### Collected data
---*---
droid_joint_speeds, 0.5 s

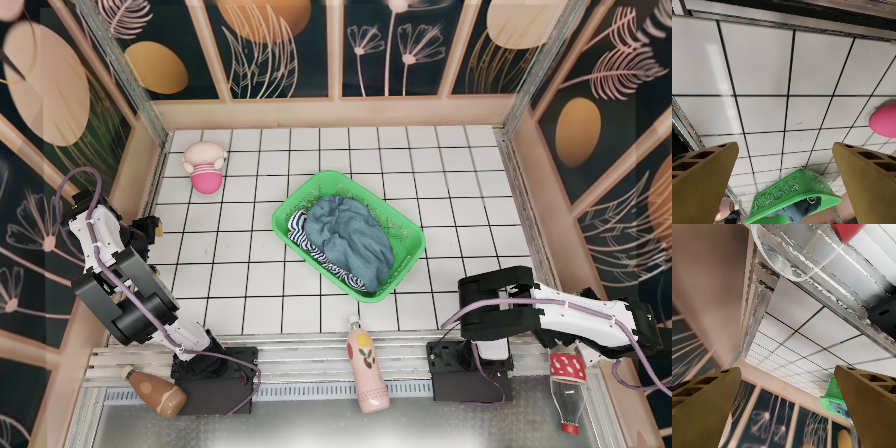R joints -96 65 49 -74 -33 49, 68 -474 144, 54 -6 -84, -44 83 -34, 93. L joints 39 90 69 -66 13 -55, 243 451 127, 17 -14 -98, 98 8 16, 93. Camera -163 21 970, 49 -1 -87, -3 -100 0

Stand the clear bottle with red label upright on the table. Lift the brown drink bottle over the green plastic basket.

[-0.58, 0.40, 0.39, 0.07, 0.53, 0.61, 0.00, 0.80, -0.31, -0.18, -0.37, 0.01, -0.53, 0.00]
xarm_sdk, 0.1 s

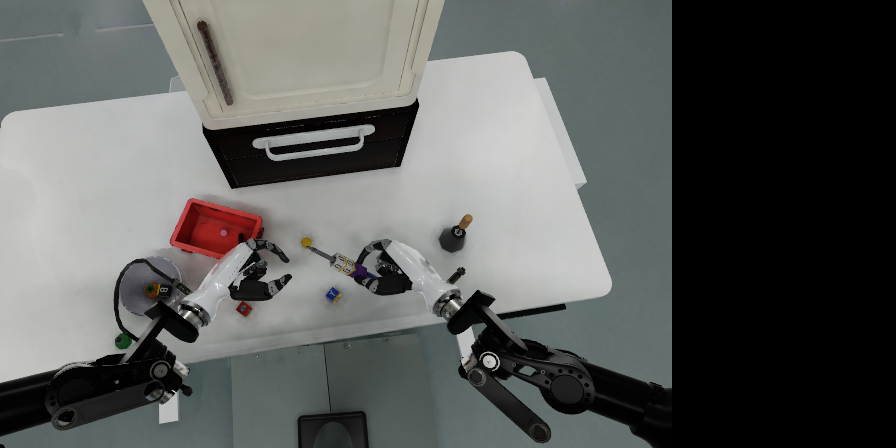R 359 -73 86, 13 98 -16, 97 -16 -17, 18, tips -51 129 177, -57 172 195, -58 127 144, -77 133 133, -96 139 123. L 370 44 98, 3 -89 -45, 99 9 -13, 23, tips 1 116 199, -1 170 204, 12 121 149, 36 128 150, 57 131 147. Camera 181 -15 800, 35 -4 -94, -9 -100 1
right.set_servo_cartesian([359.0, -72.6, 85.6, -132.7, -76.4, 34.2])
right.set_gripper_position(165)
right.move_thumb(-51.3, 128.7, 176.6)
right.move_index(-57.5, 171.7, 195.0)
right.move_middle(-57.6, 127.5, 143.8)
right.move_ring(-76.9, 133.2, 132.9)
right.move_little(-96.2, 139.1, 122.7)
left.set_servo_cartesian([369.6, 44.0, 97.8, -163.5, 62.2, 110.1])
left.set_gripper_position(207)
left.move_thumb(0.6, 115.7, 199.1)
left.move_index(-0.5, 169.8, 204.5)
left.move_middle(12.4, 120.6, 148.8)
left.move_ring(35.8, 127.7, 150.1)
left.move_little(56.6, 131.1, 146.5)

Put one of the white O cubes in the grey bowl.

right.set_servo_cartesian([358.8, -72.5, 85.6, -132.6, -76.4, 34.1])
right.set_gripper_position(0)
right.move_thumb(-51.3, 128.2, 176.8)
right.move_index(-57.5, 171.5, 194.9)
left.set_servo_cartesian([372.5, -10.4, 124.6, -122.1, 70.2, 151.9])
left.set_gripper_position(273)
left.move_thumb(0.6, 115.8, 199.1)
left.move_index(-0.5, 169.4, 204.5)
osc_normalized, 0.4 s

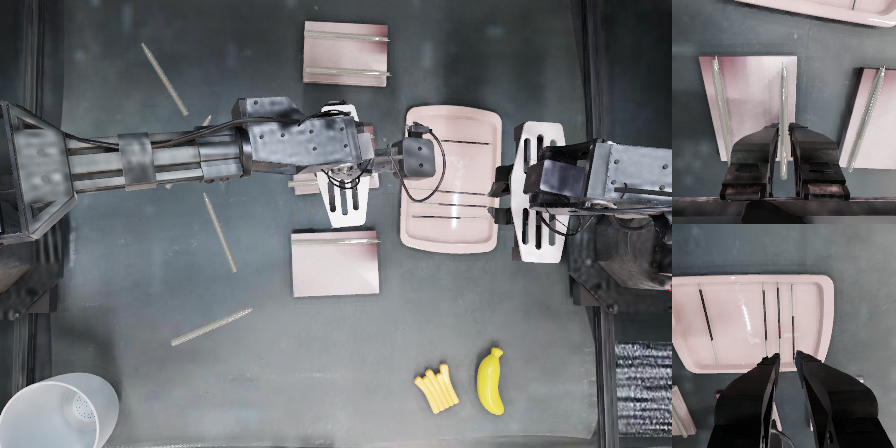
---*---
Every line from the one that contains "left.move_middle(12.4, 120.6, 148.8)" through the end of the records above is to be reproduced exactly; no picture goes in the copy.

left.move_middle(12.4, 120.6, 148.8)
left.move_ring(35.8, 127.7, 150.1)
left.move_little(56.6, 131.1, 146.5)

Put one of the white O cubes in the grey bowl.

right.set_servo_cartesian([358.8, -72.5, 85.6, -132.6, -76.4, 34.1])
right.set_gripper_position(0)
right.move_thumb(-51.3, 128.2, 176.8)
right.move_index(-57.5, 171.5, 194.9)
left.set_servo_cartesian([372.5, -10.4, 124.6, -122.1, 70.2, 151.9])
left.set_gripper_position(273)
left.move_thumb(0.6, 115.8, 199.1)
left.move_index(-0.5, 169.4, 204.5)
osc_normalized, 0.4 s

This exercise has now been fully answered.